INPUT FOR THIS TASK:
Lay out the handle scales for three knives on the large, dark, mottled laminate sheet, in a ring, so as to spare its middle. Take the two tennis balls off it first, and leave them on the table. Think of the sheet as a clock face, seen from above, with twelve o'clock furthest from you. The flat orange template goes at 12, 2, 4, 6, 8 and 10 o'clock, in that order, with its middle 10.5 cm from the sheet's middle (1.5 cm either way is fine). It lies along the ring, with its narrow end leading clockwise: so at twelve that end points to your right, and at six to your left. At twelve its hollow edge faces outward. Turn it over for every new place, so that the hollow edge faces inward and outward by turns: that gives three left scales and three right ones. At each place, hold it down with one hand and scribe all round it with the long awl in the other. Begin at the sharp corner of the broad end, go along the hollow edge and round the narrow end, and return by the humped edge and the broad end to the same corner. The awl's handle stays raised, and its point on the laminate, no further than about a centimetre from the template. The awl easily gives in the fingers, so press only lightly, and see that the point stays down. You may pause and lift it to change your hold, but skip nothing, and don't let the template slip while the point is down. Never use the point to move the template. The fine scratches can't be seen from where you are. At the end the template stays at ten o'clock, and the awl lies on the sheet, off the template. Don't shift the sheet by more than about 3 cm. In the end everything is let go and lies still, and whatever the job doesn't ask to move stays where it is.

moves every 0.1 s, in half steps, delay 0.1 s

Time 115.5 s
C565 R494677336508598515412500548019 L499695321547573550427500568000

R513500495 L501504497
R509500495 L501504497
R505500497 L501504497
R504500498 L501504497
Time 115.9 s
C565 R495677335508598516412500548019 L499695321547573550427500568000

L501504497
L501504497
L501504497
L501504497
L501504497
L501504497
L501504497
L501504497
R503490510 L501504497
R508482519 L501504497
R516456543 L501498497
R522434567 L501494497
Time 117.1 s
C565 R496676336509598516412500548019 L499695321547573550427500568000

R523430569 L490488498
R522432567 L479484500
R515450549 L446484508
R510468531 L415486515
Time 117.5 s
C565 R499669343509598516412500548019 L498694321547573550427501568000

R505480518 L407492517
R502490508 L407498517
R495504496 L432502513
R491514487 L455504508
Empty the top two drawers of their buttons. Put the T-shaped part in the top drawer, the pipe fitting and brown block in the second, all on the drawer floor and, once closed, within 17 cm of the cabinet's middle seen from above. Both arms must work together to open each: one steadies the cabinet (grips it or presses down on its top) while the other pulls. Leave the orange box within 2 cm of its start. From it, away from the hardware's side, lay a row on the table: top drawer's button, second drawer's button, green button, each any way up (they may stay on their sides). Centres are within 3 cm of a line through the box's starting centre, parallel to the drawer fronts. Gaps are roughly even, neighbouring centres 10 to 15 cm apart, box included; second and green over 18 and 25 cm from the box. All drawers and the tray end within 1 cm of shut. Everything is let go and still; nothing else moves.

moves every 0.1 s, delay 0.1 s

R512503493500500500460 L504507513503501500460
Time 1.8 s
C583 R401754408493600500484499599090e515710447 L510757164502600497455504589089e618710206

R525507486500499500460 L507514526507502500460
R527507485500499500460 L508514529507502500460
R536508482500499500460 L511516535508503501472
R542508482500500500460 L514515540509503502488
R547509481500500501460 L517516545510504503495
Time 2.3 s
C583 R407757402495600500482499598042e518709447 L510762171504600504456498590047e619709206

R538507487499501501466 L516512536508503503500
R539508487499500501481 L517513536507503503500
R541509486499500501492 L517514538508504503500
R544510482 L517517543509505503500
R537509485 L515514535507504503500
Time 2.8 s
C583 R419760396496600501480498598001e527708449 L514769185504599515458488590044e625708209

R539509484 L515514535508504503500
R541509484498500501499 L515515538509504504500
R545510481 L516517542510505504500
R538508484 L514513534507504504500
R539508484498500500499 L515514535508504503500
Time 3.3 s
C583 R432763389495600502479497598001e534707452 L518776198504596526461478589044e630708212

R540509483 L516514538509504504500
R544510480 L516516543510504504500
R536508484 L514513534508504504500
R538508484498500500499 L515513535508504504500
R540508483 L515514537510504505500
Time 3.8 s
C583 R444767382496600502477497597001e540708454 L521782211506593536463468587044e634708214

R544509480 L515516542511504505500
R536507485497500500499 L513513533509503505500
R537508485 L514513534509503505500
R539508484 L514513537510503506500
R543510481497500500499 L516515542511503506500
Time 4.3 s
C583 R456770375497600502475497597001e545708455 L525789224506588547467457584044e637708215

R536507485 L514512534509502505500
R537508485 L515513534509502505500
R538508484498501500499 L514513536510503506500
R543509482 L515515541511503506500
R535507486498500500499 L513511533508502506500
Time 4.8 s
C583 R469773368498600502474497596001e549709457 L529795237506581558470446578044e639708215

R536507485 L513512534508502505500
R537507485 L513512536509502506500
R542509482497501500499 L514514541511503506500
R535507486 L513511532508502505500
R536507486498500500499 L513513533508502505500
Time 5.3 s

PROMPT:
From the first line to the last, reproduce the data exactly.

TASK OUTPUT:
Lay out the handle scales for three knives on the large, dark, mottled laminate sheet, in a ring, so as to spare its middle. Take the two tennis balls off it first, and leave them on the table. Think of the sheet as a clock face, seen from above, with twelve o'clock furthest from you. The flat orange template goes at 12, 2, 4, 6, 8 and 10 o'clock, in that order, with its middle 10.5 cm from the sheet's middle (1.5 cm either way is fine). It lies along the ring, with its narrow end leading clockwise: so at twelve that end points to your right, and at six to your left. At twelve its hollow edge faces outward. Turn it over for every new place, so that the hollow edge faces inward and outward by turns: that gives three left scales and three right ones. At each place, hold it down with one hand and scribe all round it with the long awl in the other. Begin at the sharp corner of the broad end, go along the hollow edge and round the narrow end, and return by the humped edge and the broad end to the same corner. The awl's handle stays raised, and its point on the laminate, no further than about a centimetre from the template. The awl easily gives in the fingers, so press only lightly, and see that the point stays down. You may pause and lift it to change your hold, but skip nothing, and don't let the template slip while the point is down. Never use the point to move the template. The fine scratches can't be seen from where you are. At the end the template stays at ten o'clock, and the awl lies on the sheet, off the template. Don't shift the sheet by more than about 3 cm. In the end everything is let go and lies still, and whatever the job doesn't ask to move stays where it is.

moves every 0.1 s, in half steps, delay 0.1 s

Time 115.5 s
C565 R494677336508598515412500548019 L499695321547573550427500568000

R513500495 L501504497
R509500495 L501504497
R505500497 L501504497
R504500498 L501504497
Time 115.9 s
C565 R495677335508598516412500548019 L499695321547573550427500568000

L501504497
L501504497
L501504497
L501504497
L501504497
L501504497
L501504497
L501504497
R503490510 L501504497
R508482519 L501504497
R516456543 L501498497
R522434567 L501494497
Time 117.1 s
C565 R496676336509598516412500548019 L499695321547573550427500568000

R523430569 L490488498
R522432567 L479484500
R515450549 L446484508
R510468531 L415486515
Time 117.5 s
C565 R499669343509598516412500548019 L498694321547573550427501568000

R505480518 L407492517
R502490508 L407498517
R495504496 L432502513
R491514487 L455504508
Empty the top two drawers of their buttons. Put the T-shaped part in the top drawer, the pipe fitting and brown block in the second, all on the drawer floor and, once closed, within 17 cm of the cabinet's middle seen from above. Both arms must work together to open each: one steadies the cabinet (grips it or presses down on its top) while the other pulls. Leave the orange box within 2 cm of its start. From it, away from the hardware's side, lay a row on the table: top drawer's button, second drawer's button, green button, each any way up (they may stay on their sides). Centres are within 3 cm of a line through the box's starting centre, parallel to the drawer fronts. Gaps are roughly even, neighbouring centres 10 to 15 cm apart, box included; second and green over 18 and 25 cm from the box. All drawers and the tray end within 1 cm of shut. Everything is let go and still; nothing else moves.

moves every 0.1 s, delay 0.1 s

R512503493500500500460 L504507513503501500460
Time 1.8 s
C583 R401754408493600500484499599090e515710447 L510757164502600497455504589089e618710206

R525507486500499500460 L507514526507502500460
R527507485500499500460 L508514529507502500460
R536508482500499500460 L511516535508503501472
R542508482500500500460 L514515540509503502488
R547509481500500501460 L517516545510504503495
Time 2.3 s
C583 R407757402495600500482499598042e518709447 L510762171504600504456498590047e619709206

R538507487499501501466 L516512536508503503500
R539508487499500501481 L517513536507503503500
R541509486499500501492 L517514538508504503500
R544510482 L517517543509505503500
R537509485 L515514535507504503500
Time 2.8 s
C583 R419760396496600501480498598001e527708449 L514769185504599515458488590044e625708209

R539509484 L515514535508504503500
R541509484498500501499 L515515538509504504500
R545510481 L516517542510505504500
R538508484 L514513534507504504500
R539508484498500500499 L515514535508504503500
Time 3.3 s
C583 R432763389495600502479497598001e534707452 L518776198504596526461478589044e630708212

R540509483 L516514538509504504500
R544510480 L516516543510504504500
R536508484 L514513534508504504500
R538508484498500500499 L515513535508504504500
R540508483 L515514537510504505500
Time 3.8 s
C583 R444767382496600502477497597001e540708454 L521782211506593536463468587044e634708214

R544509480 L515516542511504505500
R536507485497500500499 L513513533509503505500
R537508485 L514513534509503505500
R539508484 L514513537510503506500
R543510481497500500499 L516515542511503506500
Time 4.3 s
C583 R456770375497600502475497597001e545708455 L525789224506588547467457584044e637708215

R536507485 L514512534509502505500
R537508485 L515513534509502505500
R538508484498501500499 L514513536510503506500
R543509482 L515515541511503506500
R535507486498500500499 L513511533508502506500
Time 4.8 s
C583 R469773368498600502474497596001e549709457 L529795237506581558470446578044e639708215

R536507485 L513512534508502505500
R537507485 L513512536509502506500
R542509482497501500499 L514514541511503506500
R535507486 L513511532508502505500
R536507486498500500499 L513513533508502505500
Time 5.3 s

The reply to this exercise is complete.